Через неделю стал прилетать минка. Агира распорядилась обустроить под его пристанище одну из башен, принадлежавшую её постоялому двору.
Последнее время его давно не было, но свежее пряное мясо каждый день дожидалось воздушного письмоносца.
Она уже стала забывать о предсмертной просьбе мужа. Десять лет - это всё-таки срок. И вот этот день наступил.
Выпустив, наконец-то насытившегося минка из башни, Арита медленно спускалась вниз по крутым ступенькам. Ей предстоял откровенный разговор с Агирой, единственной дочерью старой нималки.
Двадцать первая башня Ревендора.
Две деревянные кружки разлетелись на маленькие щепки от удара в массивную дверь. Слуга инкт едва успел захлопнуть её за собой, спасаясь от летящих предметов.
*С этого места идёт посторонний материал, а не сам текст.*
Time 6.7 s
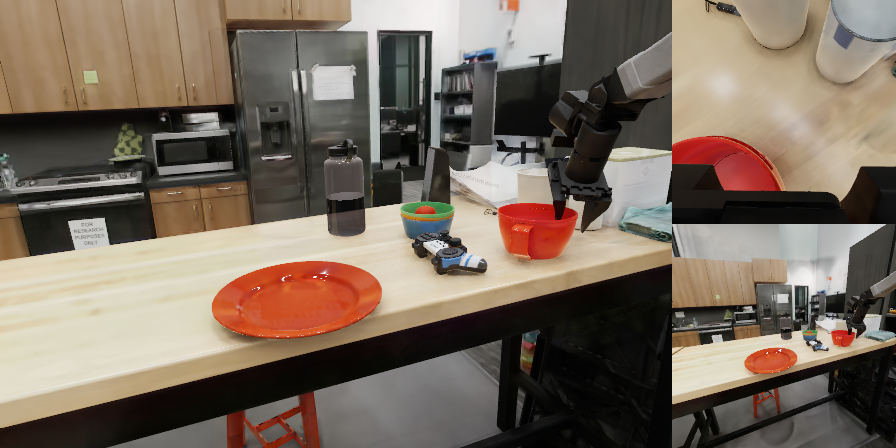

- Дармоед, ещё раз принесёшь не то, что нужно, отправлю в шахту, - Старый Мокс успокаивая гнев, взял сразу четыре кружки с ревендорским пивом, и с наслаждением, чувствуя как его раздражительность тонет в терпком напитке, отпил по большому глотку из каждой.
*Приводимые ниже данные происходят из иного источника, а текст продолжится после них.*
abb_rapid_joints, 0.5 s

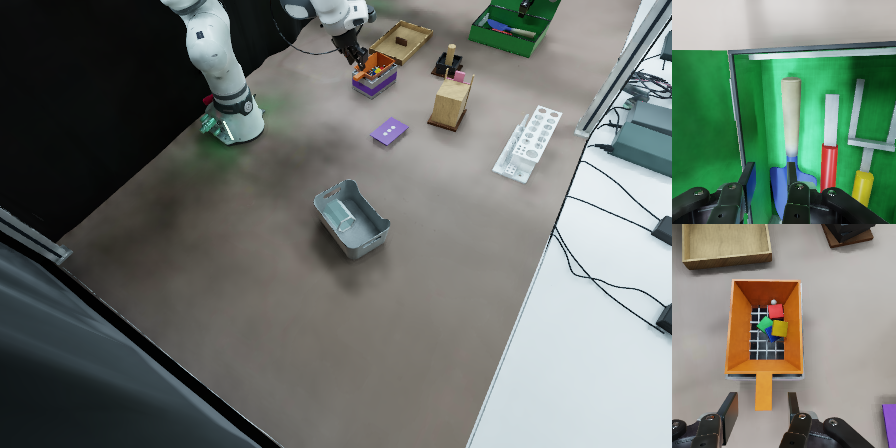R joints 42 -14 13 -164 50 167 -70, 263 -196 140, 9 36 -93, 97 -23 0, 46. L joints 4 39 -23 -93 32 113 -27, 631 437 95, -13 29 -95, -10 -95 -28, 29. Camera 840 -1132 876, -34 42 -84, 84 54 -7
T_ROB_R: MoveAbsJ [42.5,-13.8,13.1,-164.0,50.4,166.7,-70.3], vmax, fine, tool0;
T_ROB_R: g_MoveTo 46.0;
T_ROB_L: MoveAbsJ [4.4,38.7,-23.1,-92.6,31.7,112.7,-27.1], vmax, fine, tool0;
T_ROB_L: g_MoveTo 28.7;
Он не мог долго быть в плохом расположении духа. Правда, последнее время вроде незаметно, на первый взгляд, но его стали преследовать маленькие неурядицы.
Вот и сейчас. Проверенный и верный слуга ни с того ни с сего принес пиво не из той бочки. Хорошо, что Мокс ещё выпил до этого мало, всего ничего, пяток кружек, а то бы не избежать слуге - четака, трёпки. Многое мог простить Старый Мокс, но пиво должно быть таким, какое он заказал.
Прошло три дня, как улетел последний минка, весть, которую он унес с собой, очень обеспокоит старого Зватавида. Должен был прилететь к Моксу посланник, с тайным письмом, но птица не прилетала.
- Ох, не нравится мне это. Опять Орден за старые дела взялся. Мало им войны Хромого Тарфеда, - Мокс расставил кружки на столе, три против одной. - Охота на письмоносцев открыта снова, - он окружил полукольцом одну кружку. - Хотя все подписали договор о ненападении на почтовых птиц, - он высоко поднял кружку с остатками пива. Затем резко опустил, допил хмельной напиток и закинул её в угол комнаты.
Зватавид просил в последнем послании разыскать минка, живого или мертвого, сведения в его мешочке были важны. Разослал Мокс наёмников искать птицу, и от них вот ни слуху, ни духу. Впору самому на поиски собираться. Если завтра не будет известий - сам пойду - решил Мокс. - Вот пиво допью, - он покосился на поднос с наполненными кружками, - и буду собираться.